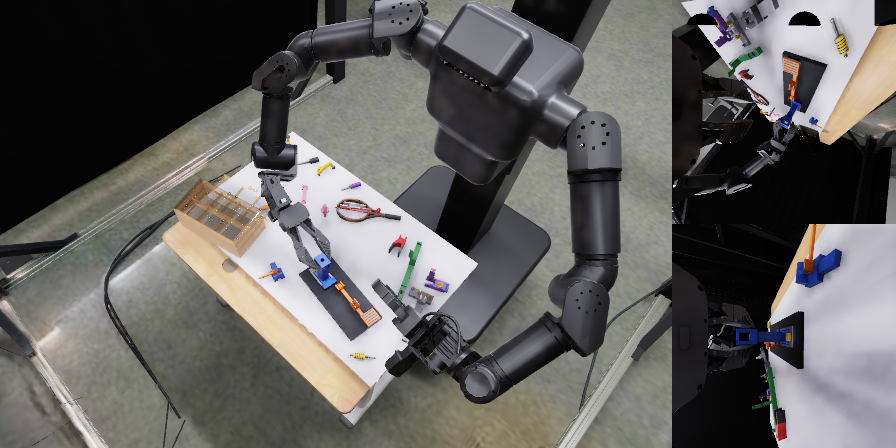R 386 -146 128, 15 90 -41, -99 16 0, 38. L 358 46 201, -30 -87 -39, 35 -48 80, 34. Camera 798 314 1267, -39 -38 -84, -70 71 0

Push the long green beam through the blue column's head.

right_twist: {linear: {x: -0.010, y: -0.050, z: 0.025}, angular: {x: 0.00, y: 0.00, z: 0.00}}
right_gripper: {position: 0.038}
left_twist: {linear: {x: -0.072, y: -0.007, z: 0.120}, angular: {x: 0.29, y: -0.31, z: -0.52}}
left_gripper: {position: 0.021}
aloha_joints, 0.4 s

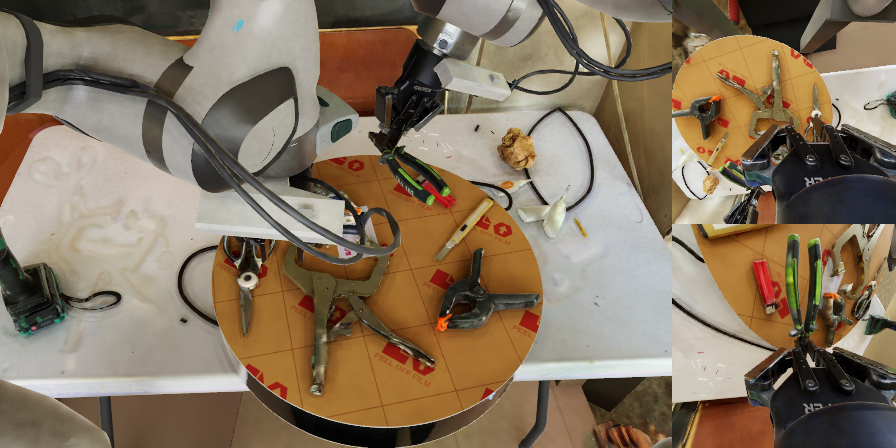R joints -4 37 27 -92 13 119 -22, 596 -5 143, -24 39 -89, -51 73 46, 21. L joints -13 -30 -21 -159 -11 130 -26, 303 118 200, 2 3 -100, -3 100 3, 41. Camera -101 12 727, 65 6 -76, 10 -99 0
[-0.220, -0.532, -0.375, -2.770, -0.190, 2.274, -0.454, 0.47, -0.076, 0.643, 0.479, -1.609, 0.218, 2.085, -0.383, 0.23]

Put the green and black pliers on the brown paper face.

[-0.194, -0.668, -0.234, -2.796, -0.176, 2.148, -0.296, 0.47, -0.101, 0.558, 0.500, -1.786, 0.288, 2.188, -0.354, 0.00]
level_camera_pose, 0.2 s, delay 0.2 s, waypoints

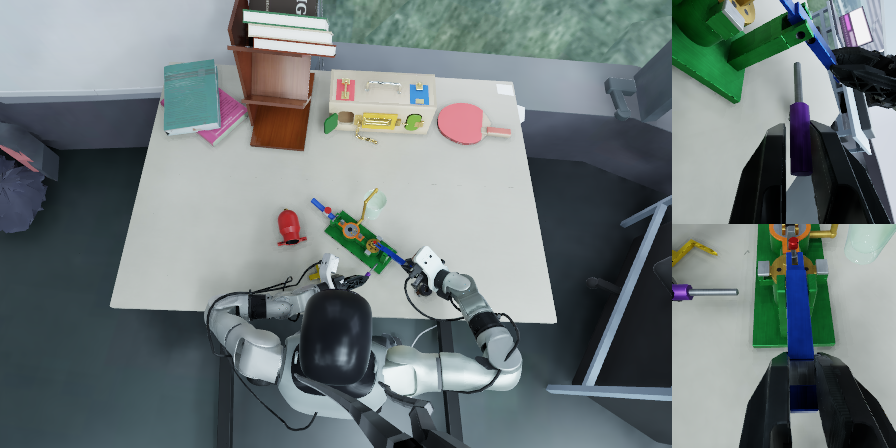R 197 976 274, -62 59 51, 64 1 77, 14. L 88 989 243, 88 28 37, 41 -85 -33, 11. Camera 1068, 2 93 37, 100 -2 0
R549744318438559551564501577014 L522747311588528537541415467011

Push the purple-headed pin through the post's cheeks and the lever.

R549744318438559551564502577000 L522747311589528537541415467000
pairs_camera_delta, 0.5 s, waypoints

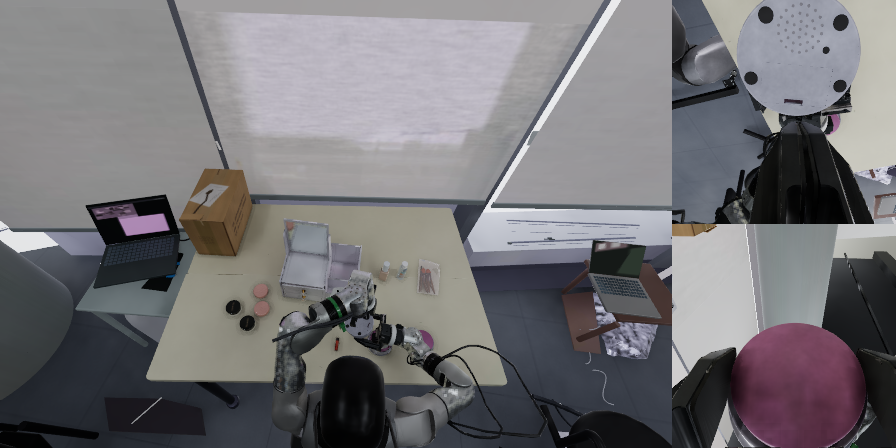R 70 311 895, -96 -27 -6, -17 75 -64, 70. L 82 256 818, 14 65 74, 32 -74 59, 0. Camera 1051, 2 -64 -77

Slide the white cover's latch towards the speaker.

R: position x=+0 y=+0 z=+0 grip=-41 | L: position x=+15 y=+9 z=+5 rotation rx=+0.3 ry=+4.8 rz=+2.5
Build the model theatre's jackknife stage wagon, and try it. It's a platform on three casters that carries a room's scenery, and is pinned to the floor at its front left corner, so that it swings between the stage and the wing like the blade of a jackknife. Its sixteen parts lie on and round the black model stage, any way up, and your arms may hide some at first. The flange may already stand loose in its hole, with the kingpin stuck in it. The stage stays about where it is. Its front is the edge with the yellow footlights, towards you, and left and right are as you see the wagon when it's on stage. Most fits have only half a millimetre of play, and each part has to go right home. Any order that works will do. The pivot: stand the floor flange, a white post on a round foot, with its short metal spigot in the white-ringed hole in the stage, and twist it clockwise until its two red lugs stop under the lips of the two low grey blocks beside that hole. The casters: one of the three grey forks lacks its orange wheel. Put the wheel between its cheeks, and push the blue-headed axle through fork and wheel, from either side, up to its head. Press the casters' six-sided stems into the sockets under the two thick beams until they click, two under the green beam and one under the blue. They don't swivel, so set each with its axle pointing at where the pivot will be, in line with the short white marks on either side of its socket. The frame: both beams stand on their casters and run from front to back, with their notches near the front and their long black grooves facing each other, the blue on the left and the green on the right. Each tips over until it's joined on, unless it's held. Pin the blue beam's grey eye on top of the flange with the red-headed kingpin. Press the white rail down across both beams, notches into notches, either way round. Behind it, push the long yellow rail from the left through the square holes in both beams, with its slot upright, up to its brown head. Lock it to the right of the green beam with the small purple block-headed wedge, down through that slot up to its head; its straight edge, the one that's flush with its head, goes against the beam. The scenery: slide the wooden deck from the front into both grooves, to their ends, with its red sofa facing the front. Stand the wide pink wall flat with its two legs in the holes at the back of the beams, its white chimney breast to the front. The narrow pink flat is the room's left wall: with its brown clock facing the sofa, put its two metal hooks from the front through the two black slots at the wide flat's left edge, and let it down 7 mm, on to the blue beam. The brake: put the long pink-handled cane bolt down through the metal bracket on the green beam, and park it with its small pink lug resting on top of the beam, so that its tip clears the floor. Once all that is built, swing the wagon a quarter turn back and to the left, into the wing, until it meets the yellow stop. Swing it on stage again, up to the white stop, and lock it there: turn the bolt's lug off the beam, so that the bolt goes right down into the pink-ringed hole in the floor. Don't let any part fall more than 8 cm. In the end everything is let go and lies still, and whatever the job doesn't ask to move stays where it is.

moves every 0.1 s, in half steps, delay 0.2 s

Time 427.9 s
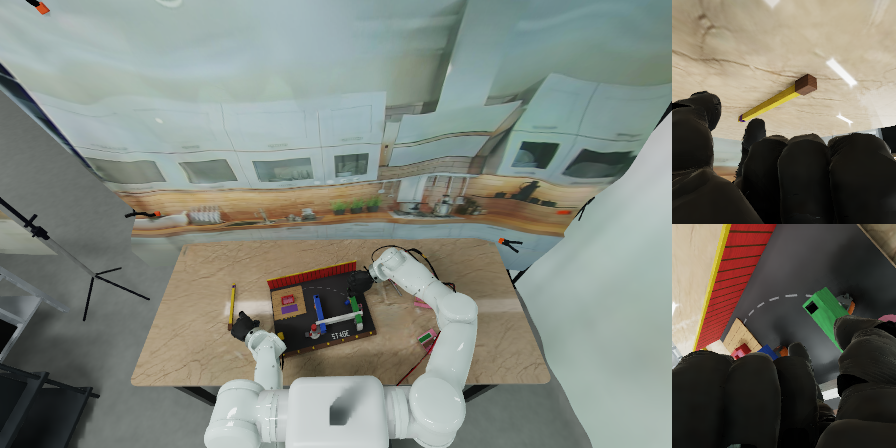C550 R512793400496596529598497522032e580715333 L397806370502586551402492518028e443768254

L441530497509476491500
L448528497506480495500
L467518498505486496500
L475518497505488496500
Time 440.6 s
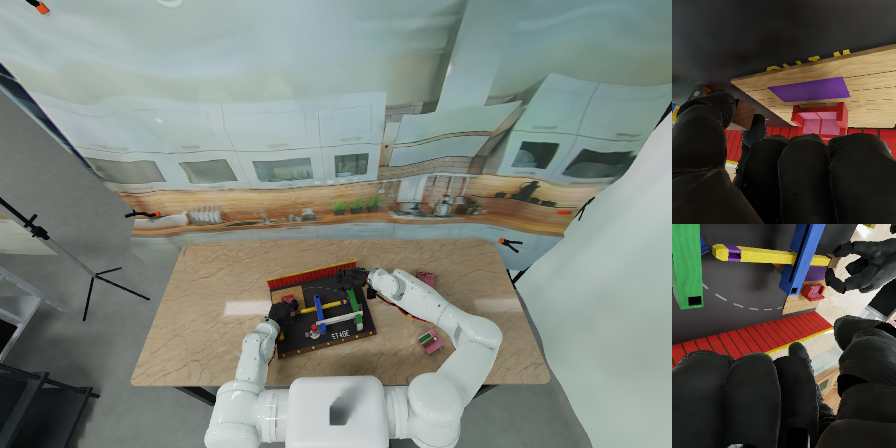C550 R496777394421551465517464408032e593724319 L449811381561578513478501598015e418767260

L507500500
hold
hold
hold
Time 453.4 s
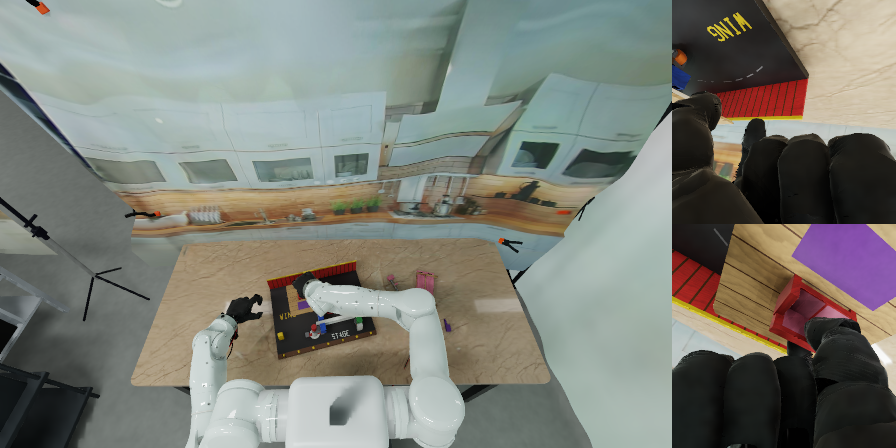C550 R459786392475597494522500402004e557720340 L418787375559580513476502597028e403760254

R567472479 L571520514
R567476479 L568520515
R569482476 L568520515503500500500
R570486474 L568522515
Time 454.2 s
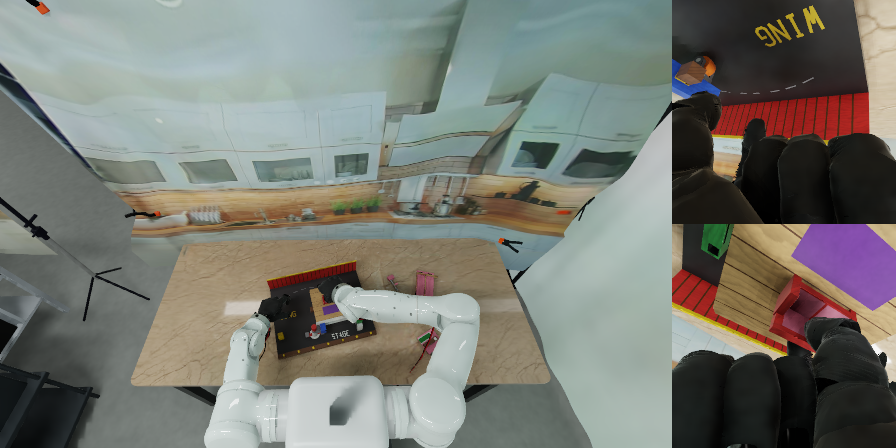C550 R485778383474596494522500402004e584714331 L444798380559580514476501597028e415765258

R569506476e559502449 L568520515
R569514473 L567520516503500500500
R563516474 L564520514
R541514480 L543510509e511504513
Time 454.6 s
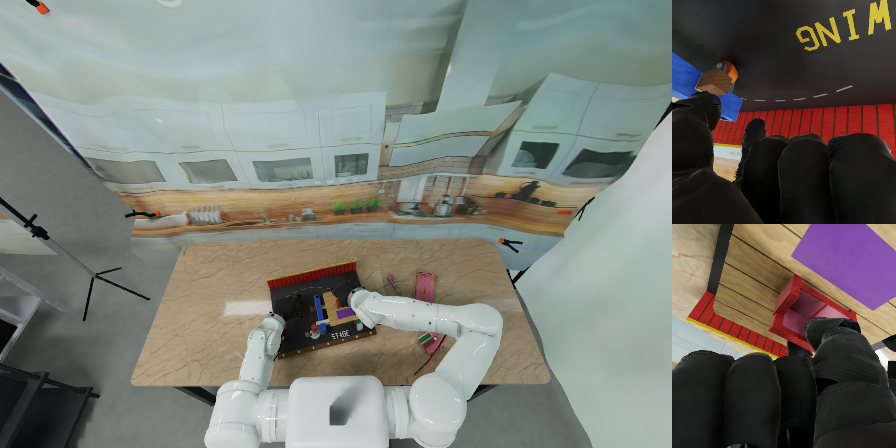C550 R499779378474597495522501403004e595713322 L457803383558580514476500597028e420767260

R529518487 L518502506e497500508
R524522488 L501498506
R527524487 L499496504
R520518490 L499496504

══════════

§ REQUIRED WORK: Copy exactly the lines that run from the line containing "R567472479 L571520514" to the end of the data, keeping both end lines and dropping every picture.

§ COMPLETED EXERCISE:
R567472479 L571520514
R567476479 L568520515
R569482476 L568520515503500500500
R570486474 L568522515
Time 454.2 s
C550 R485778383474596494522500402004e584714331 L444798380559580514476501597028e415765258

R569506476e559502449 L568520515
R569514473 L567520516503500500500
R563516474 L564520514
R541514480 L543510509e511504513
Time 454.6 s
C550 R499779378474597495522501403004e595713322 L457803383558580514476500597028e420767260

R529518487 L518502506e497500508
R524522488 L501498506
R527524487 L499496504
R520518490 L499496504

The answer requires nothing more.